Either she gives up impersonating the server, or the verification fails on the client and the connection is aborted before any application data is sent.

TipThe two checks are both required

If you only check the certificate chain, an attacker who recorded a real server’s ServerAuth once could replay it. The signature over the fresh ephemeral keys is what makes each session unforgeable.

If you only check the signature, you are trusting an arbitrary public key. The certificate chain is what binds that public key to a name you actually trust.

10 What is still simplified

Compared to real TLS 1.3 we deliberately leave several things out:

  • Only server authentication. No client certificates / mutual TLS.
  • Signed bytes are just client_ephemeral_pub ‖ server_ephemeral_pub. Real TLS signs a hash of the entire handshake transcript, which prevents a wider class of downgrade attacks.
  • No cipher-suite negotiation. AES-256-GCM and X25519 are hardcoded.
  • No revocation checking (CRL / OCSP). A compromised intermediate would remain trusted until expiry.
  • No session resumption, no 0-RTT, no extensions, no HelloRetryRequest.
  • PEM files on disk instead of a real PKI deployment.

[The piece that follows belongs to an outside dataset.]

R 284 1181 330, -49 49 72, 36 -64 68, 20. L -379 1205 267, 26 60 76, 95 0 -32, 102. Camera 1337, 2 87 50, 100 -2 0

Those simplifications keep every line of code readable while preserving the core security property the previous parts were missing.

11 Summary

  • Parts 1–3 built confidentiality and integrity, but not identity.
  • Without identity, key exchange alone cannot stop a man-in-the-middle.
  • Part 4 introduces an X.509 certificate chain (root → intermediate → server) and a per-session signature over the exchanged ephemeral keys.
  • The client’s verification is chain first, signature second, using the public key from the verified certificate.
  • The record layer and key schedule are unchanged from Part 3 v3 — only the handshake gained authentication.

After Part 4 the protocol has all the essential pieces of a modern TLS 1.3 handshake, in a few hundred lines of Python you can read end-to-end.

12 References

  • RFC 5280 — Internet X.509 Public Key Infrastructure Certificate and CRL Profile.
  • RFC 5869 — HMAC-based Extract-and-Expand Key Derivation Function (HKDF).
  • RFC 7748 — Elliptic Curves for Security (X25519).
  • RFC 8446 — The Transport Layer Security (TLS) Protocol Version 1.3.